Cerebras Systems, a pioneer in accelerating artificial intelligence (AI) compute, unveiled the Cerebras Wafer-Scale Cluster, delivering near-perfect linear scaling across hundreds of millions of AI-optimized compute cores while avoiding the pain of the distributed compute. With a Wafer-Scale Cluster, users can distribute even the largest language models from a Jupyter notebook running on a laptop with just a few keystrokes. This replaces months of painstaking work with clusters of graphics processing units (GPU).
Large language models (LLMs) are transforming entire industries across healthcare and life sciences, energy, financial services, transportation, entertainment, and more. However, training large models with traditional hardware is challenging and time consuming and has only successfully been accomplished by a few organizations. It requires months of complex distributed computing before any training can even occur. In fact, training these models is so uncommon, successful training is frequently deemed worthy of publication.
Cerebras Wafer-Scale Clusters allow one to quickly, simply, and easily build clusters that support the largest LLMs. By exclusively using data parallelism, Cerebras avoids the pain of distributed computing. Instead, Cerebras Wafer-Scale Clusters deliver push-button allocation of work to compute, and linear performance scaling from a single CS-2 to up to 192 CS-2 systems. Wafer-Scale Clusters make scaling the largest models dead simple. From a digital notebook on a laptop, the largest of LLMs like GPT-3 can be spread over a cluster of CS-2s with a single keystroke, trained, and the results evaluated. Switching between a 1B, 20B, and 175B parameter model is similarly simple, as is allocating an LLM to 850,000 AI cores (1 CS-2), 3.4 million compute cores (4 CS-2s), and 13.6 million cores (16 CS-2s). Each one of these actions would have taken months of work on a cluster of graphics processing units.

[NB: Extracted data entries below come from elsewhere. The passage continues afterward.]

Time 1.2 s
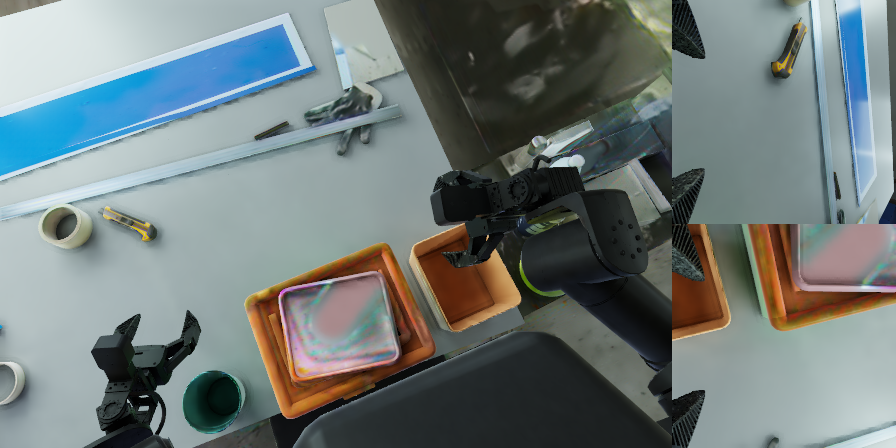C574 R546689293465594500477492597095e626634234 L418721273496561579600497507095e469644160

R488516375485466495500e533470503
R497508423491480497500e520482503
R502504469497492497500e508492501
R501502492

The key to the new Cerebras Wafer-Scale Cluster is the exclusive use of using data parallelism. Data parallelism is the preferred approach for all AI work. However, data parallelism requires that all the calculations, including the largest matrix multiplications of the largest layer, fit on a single device, and that all the parameters fit in the device’s memory. Only the CS-2 — and not graphics processing units — achieves both characteristics for LLMs.
The Cerebras WSE-2 is the largest processor ever built. It is 56 times larger than the largest GPU, has 123 times more cores, 1,000 times more on-chip memory, 12,000 times more memory bandwidth, and 45,000 times more fabric bandwidth. The WSE-2 is the size of a dinner plate, while the largest graphic processing unit is the size of postage stamp.
The sheer size and computational resources on the WSE-2 allow Cerebras to fit the largest layers of the largest neural networks onto a single device. In fact, the WSE-2 can fit layers 1,000 times larger than the largest layer in the largest existing natural language processing (NLP) network. This means work never needs to break up and spread across multiple processors. Small graphics processing units routinely must break up work and spread it across multiple processors.
MemoryX enables Cerebras to disaggregate parameter storage from compute without suffering the penalty usually associated with off-chip memory. Storage for model parameters is in the separate MemoryX system, while all the compute is in the CS-2. By disaggregating compute from memory, the MemoryX provides nearly unbounded amounts of storage for the parameters and optimizer states.
MemoryX streams weights to the CS-2, where the activations reside. In return, the CS-2 streams back the gradients. The MemoryX uses these in combination with stored optimizer parameters to compute weight updates for the next training iterations. This process is then repeated until training is complete. MemoryX enables even a single CS-2 to support a model with trillions of parameters.
While MemoryX adds vast parameter storage capabilities, SwarmX connects MemoryX to clusters of CS-2s, enabling CS-2s to scale out and for the cluster to run strictly data parallel. SwarmX forms a broadcast reduce fabric. The parameters stored in MemoryX are replicated in hardware and broadcast across the SwarmX fabric to multiple CS-2s. The SwarmX fabric reduces the gradients sent back from the CS-2s, providing a single gradient stream to the MemoryX.
Based on the CS-2, MemoryX and SwarmX, the Cerebras Wafer-Scale Cluster is the only cluster in AI compute that enables strict linear scaling of models with billions, tens of billions, hundreds of billions, and trillions of parameters. If users go from one CS-2 to two CS-2s in a cluster, the time to train is cut in half. If users go from one CS-2 to four CS-2s, training time is cut to one-fourth. This is an exceptionally rare characteristic in cluster computing. It is profoundly cost and power efficient. Unlike GPU clusters, in a Cerebras cluster, as users add more compute, performance increases linearly.